Solo llevó diez años que la mayoría de la gente de todo Occidente supiera de la blasfemia islámica y acabara tolerándola. Hoy sigue habiendo miles de personas dispuestas a publicar las caricaturas en sus cuentas de Twitter, pero la mayoría se ocultan tras apodos y se quejan de la cobardía de los demás.
Pocos días antes del aniversario de las caricaturas de Mahoma, Mark Steyn, Henryk Broder y el editor noruego Vebjoern Selbekk dieron una conferencia conmemoratoria en Dinamarca. Se celebró en el Parlamento danés, el único edificio que les parecía suficientemente seguro para resistir la ya tradicional arremetida de la Policía Islámica de la Blasfemia. Previendo un ataque terrorista, el Ministerio de Asuntos Exteriores del Reino Unido y el Departamento de Estado de EEUU advirtieron a sus ciudadanos de que se mantuvieran alejados del Parlamento ese día. El restaurante en el que íbamos a cenar canceló la reserva; se dieron cuenta, cuando la policía y los agentes de seguridad inspeccionaron con antelación el edificio, de quiénes podrían ser los comensales.
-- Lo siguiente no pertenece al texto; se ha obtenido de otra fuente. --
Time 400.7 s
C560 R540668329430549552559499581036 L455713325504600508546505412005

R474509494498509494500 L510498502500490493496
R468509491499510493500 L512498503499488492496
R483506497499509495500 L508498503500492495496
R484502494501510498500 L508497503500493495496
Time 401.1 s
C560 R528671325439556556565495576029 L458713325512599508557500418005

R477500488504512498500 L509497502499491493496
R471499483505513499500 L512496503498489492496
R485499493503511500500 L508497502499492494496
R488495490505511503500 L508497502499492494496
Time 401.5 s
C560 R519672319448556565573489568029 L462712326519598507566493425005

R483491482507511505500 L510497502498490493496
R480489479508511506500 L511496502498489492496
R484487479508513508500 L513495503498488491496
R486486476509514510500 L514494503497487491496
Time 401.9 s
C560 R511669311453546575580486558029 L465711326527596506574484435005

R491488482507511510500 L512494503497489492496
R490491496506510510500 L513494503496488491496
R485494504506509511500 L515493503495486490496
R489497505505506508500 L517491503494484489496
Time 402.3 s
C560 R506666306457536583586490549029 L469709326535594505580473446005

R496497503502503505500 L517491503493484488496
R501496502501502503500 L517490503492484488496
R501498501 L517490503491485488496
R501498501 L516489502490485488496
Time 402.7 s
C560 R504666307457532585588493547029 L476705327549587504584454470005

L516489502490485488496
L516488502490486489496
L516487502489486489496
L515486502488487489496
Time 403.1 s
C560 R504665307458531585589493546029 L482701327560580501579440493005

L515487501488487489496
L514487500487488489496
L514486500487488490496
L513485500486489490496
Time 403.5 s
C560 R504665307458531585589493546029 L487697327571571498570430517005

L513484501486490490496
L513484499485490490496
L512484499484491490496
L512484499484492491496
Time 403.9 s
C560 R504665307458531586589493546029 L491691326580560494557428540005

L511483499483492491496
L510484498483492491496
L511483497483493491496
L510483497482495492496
Hace diez años se podían publicar dibujos de Mahoma en un periódico danés. Diez años después, es difícil para cualquiera que haya estado vinculado a dicho acto encontrar un restaurante en Copenhague que le sirva de cenar.
No son solo artistas y escritores los que han aprendido la lección; ha sido cualquiera, desde los grupos periodísticos a quienes sirven comida en los restaurantes. A nuestras sociedades les gusta pensar que el terrorismo y la intimidación no funcionan. Funcionan –o pueden funcionar– solo si lo permitimos. Durante los últimos diez años ha resultado que, al margen de un par de breves erupciones de confusión mojigata, ha sido el miedo –y no las caricaturas de Mahoma– lo que se ha hecho viral.
La libertad nunca la ha defendido más que un puñado de personas. La mayoría prefiere su comodidad y una vida tranquila a cualquier cosa que se parezca a una batalla. Pero aun así hay algunas personas buenas en el mundo, y son más que un puñado en Escandinavia. Si en conflictos anteriores se recurría a los caudillos o a los hombres de Estado para abrir camino, en esta guerra contra la nueva Inquisición Islámica son los periodistas, dibujantes, escritores y artistas los que se podrían encontrar en el frente de batalla y asumir el liderazgo. A algunos quizá les sorprendería encontrarse en esa posición. No debería. La libertad de expresión y pensamiento siempre ha tenido enemigos feroces. Pero la verdad siempre los ha tumbado, y volverá a hacerlo.